The herd was relentless in the first half, opening the scoring with forward Janelle Chomini’s goal off a beautiful feed from midfielder Taryn Cabak in the 37th minute. The sustained pressure on the Timberwolves led to a UNBC own goal as Timberwolves defender Anna deWynter tried to head a dangerous Bison kick away from her net, but the bounce gave the Bisons a 2-0 lead in added time before the half.
The Bisons continued their attack in the second half and improved to 3-0 courtesy of Chomini’s second goal of the night, straight off Timber wolves goalkeeper Brityn Hinsche from a free kick taken by Bison captain Jessica Tsai in the 86th minute. With the win, Bisons goalkeeper Karina Bagi records her first shut out of the season.

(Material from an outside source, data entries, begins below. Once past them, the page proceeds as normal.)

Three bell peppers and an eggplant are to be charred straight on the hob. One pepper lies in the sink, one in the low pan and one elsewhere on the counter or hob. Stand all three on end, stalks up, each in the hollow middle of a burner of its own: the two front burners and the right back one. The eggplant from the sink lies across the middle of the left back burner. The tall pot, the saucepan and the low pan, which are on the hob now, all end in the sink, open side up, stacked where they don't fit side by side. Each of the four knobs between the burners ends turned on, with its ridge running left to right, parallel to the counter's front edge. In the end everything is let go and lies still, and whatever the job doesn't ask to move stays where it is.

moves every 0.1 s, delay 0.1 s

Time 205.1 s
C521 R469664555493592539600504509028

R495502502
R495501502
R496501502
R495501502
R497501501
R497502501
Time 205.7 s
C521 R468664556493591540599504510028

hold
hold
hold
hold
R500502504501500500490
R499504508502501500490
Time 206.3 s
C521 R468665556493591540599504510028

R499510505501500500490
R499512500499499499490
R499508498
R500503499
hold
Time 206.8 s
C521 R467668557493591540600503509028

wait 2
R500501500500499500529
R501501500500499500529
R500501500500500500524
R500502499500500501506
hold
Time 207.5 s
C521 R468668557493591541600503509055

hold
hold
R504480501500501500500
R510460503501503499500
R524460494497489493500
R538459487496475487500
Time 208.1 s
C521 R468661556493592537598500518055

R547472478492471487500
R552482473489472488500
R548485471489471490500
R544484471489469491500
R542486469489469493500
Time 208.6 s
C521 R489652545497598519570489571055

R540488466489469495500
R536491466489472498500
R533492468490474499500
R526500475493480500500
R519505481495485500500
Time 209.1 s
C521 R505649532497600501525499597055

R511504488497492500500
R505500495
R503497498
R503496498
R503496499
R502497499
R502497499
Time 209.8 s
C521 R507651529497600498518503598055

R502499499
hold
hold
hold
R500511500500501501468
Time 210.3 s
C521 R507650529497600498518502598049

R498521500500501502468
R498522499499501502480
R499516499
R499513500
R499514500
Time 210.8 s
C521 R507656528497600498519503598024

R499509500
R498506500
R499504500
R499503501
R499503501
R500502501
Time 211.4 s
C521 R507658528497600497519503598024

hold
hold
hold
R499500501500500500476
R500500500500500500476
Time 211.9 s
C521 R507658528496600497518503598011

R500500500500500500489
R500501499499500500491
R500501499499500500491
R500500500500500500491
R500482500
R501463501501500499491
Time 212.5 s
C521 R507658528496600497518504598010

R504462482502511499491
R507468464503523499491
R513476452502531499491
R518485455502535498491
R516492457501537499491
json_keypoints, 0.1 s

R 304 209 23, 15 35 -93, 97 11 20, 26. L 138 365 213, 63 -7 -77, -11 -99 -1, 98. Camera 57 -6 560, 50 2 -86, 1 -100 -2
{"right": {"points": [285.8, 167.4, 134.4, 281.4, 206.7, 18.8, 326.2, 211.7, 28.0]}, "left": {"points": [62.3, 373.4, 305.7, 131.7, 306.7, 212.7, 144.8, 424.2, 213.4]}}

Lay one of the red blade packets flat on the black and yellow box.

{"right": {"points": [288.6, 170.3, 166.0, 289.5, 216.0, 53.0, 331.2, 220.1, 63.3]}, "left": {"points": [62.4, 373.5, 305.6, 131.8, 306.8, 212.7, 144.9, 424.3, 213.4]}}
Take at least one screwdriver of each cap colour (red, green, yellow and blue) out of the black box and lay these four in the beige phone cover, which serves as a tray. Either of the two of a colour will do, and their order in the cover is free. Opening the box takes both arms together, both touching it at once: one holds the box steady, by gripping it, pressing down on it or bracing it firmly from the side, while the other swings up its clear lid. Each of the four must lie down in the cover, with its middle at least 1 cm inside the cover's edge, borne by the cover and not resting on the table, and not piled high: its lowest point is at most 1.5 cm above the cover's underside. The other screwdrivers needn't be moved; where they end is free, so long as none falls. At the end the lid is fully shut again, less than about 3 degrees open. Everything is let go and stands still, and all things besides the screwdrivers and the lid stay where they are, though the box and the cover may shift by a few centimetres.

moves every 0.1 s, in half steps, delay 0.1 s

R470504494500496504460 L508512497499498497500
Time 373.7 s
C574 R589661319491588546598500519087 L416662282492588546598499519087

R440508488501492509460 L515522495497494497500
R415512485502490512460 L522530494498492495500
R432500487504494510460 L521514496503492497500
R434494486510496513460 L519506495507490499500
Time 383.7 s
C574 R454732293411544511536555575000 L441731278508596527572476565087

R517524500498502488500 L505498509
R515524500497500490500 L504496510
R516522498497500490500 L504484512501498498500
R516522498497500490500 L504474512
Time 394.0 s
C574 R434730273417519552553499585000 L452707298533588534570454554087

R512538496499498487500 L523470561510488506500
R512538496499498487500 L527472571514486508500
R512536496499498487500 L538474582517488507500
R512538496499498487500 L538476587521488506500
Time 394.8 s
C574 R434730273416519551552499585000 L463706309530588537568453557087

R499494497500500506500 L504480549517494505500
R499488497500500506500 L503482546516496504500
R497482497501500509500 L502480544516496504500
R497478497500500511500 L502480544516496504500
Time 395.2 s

The herd’s second game of the weekend was on Saturday night at IG Field, as the Bisons played host to the University of British Columbia (UBC) Thunderbirds. While the Bisons spent the previous game on the Timberwolves side of the field, the Thunderbirds spent this game on the Bisons side of the field. The defensive effort by the herd saw Bagi capture the single-game Bisons women’s soccer program record with her 17 saves. The herd held off the Thunderbirds until the 59th minute, conceding two goals by the end of the night to UBC.
The Bisons will be on the road this next weekend as they face the University of Victoria Vikes on Friday and the Mount Royal University Cougars on Sunday.